Professor Emeritus, Department of Philosophy, Pennsylvania State University
Dr. Alphonso Lingis is Professor Emeritus of Philosophy at Pennsylvania State University. He is an internationally renowned phenomenologist who has published innovative work on art, architecture, sculpture, animality, embodiment, and continental philosophy. He has translated works by Emmanuel Levinas and Maurice Merleau-Ponty. He has travelled to many of the world’s most impoverished and overlooked places as part of his ongoing attempt to articulate a theory of community not rooted in some privileged ideal of sameness.

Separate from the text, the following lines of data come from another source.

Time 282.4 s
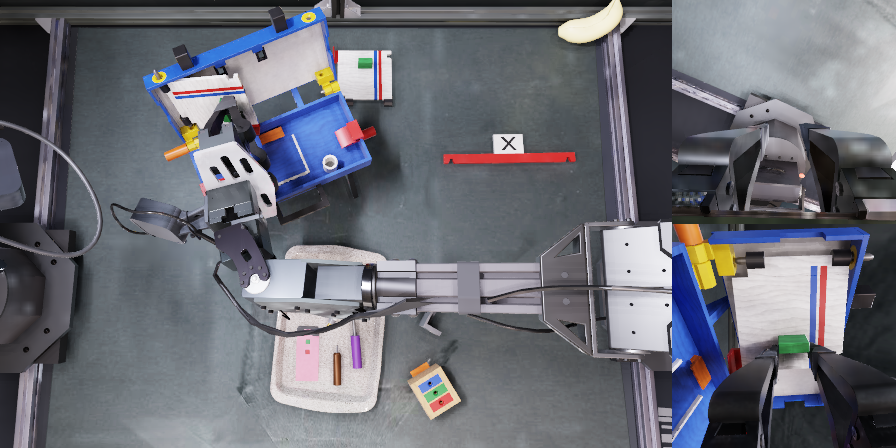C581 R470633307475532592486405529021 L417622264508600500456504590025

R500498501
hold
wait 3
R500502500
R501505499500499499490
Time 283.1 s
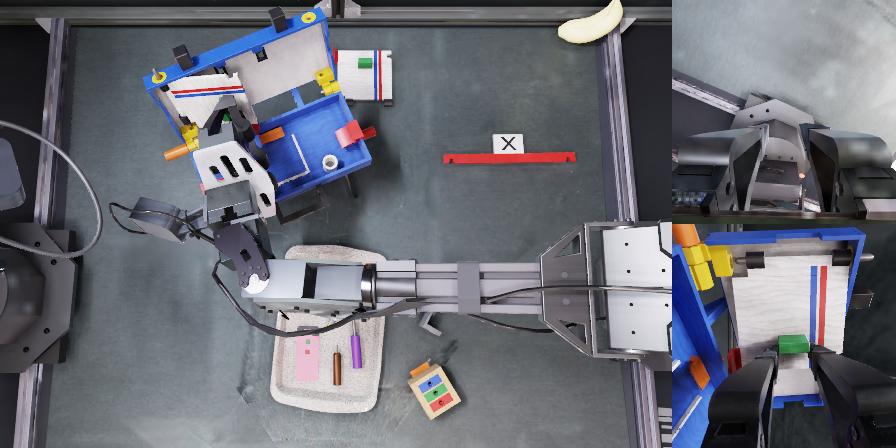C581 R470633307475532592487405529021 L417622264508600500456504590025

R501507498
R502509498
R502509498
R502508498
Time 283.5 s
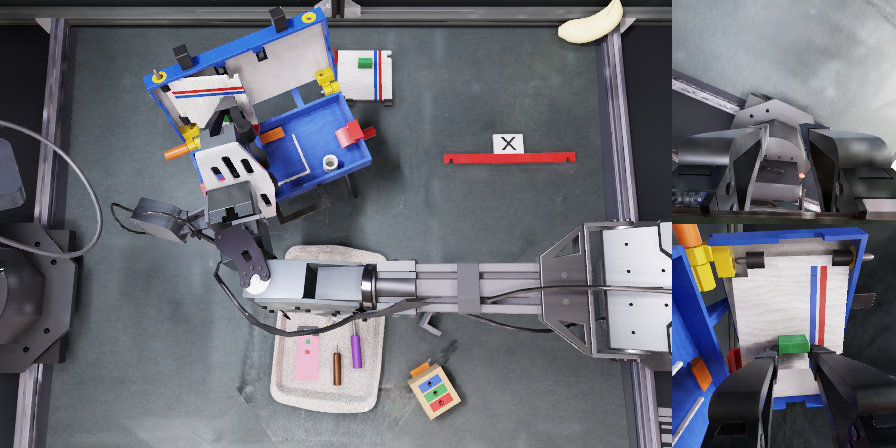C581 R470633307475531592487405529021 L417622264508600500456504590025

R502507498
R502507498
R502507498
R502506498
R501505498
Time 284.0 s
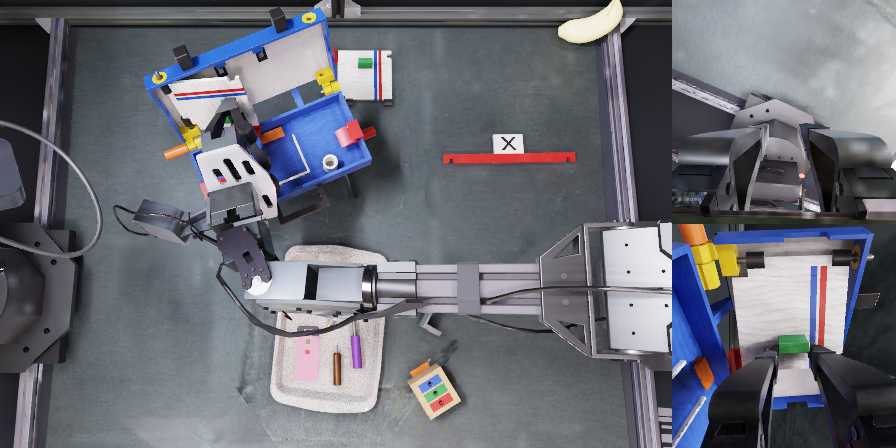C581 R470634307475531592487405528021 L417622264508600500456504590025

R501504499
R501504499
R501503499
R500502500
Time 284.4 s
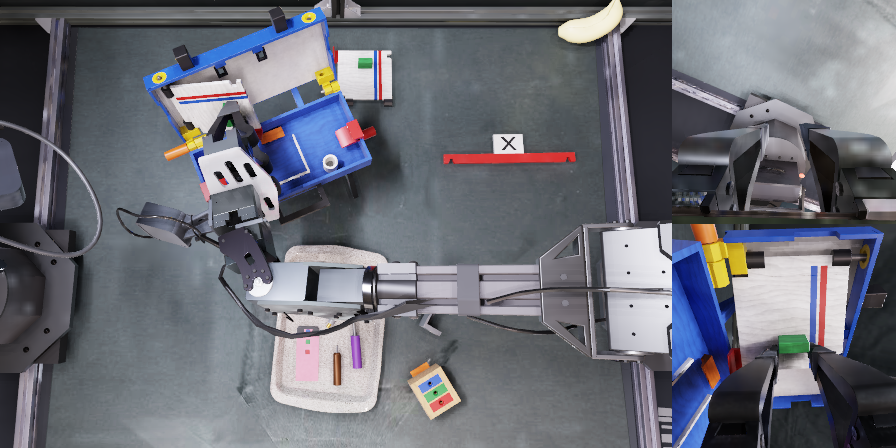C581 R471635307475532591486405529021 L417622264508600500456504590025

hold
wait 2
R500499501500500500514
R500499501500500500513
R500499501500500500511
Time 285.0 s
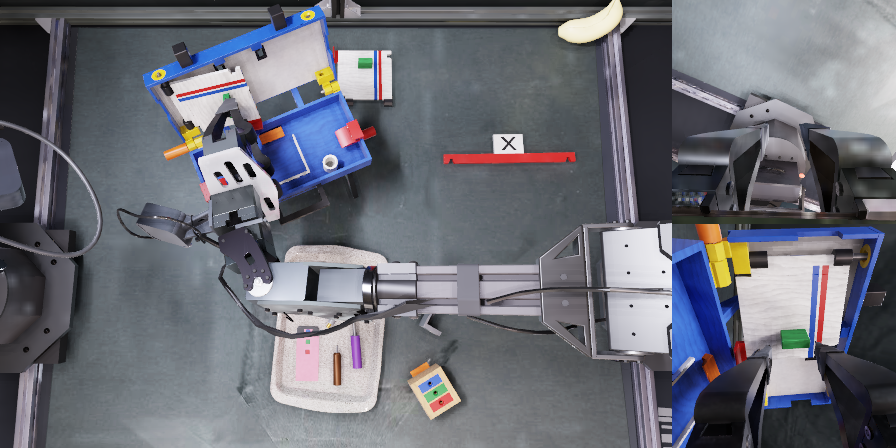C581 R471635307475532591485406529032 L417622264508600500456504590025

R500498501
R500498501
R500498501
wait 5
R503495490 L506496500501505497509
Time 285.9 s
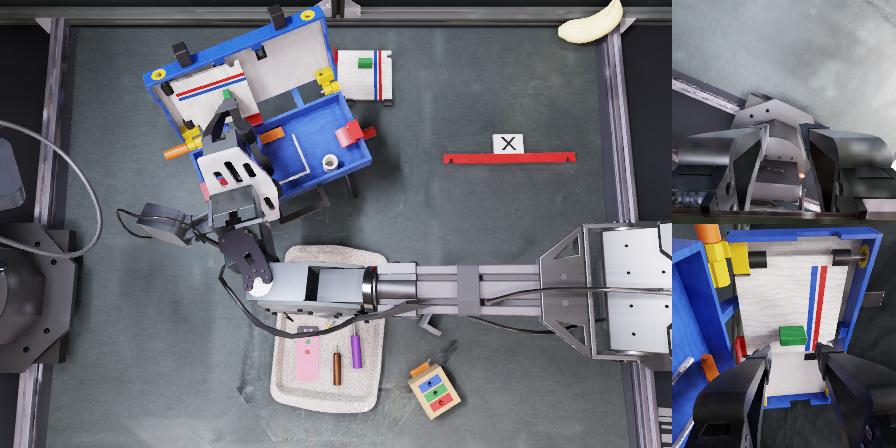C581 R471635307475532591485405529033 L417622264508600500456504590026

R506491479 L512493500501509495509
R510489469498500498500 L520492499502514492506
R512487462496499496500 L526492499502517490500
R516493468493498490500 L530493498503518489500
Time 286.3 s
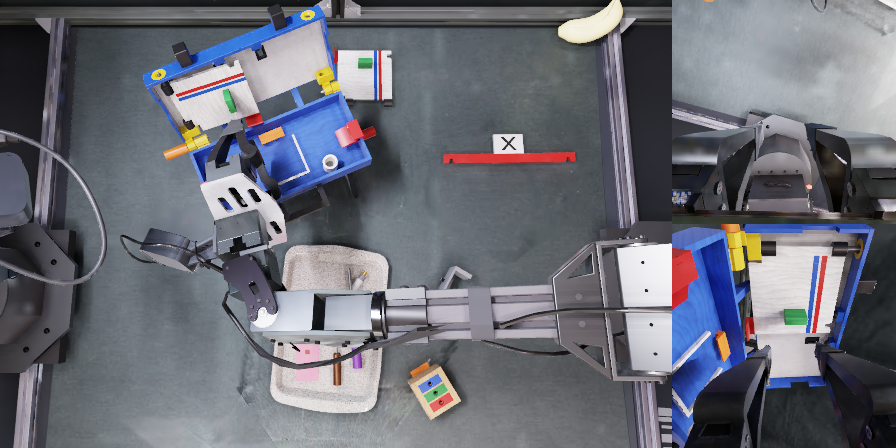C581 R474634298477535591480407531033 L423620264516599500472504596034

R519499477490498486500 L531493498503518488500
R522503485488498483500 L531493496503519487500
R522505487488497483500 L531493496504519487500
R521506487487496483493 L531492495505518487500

Some of his publications include Excesses: Eros and Culture, Dangerous Emotions, and, most recently, Violence and Splendor.
PhD candidate, Department of English, University of Pennsylvania
Riley McGuire, a former Mosaic student intern and a graduate of the Department of English, Film, and Theatre at the University of Manitoba, is currently a doctoral candidate in the Department of English at the University of Pennsylvania. He studies Victorian literature, queer theory, popular culture, and representations of voice and speech pathology. Riley is currently one of the co-ordinators of the Gender and Sexuality Studies Reading Group.
Adjunct Professor, Department of Philosophy, DePaul University
“Herzensschatzi Komm: Our Future Handedness and Collaborative Beeing”
Danielle Meijer is Adjunct Professor of Philosophy at DePaul University, director of Aleph World Fusion Dance in Chicago, and an accomplished traditional dancer. She specializes in the classical dances of South India, Java, and Bali; Turkish cabaret; and American tribal-style belly dance.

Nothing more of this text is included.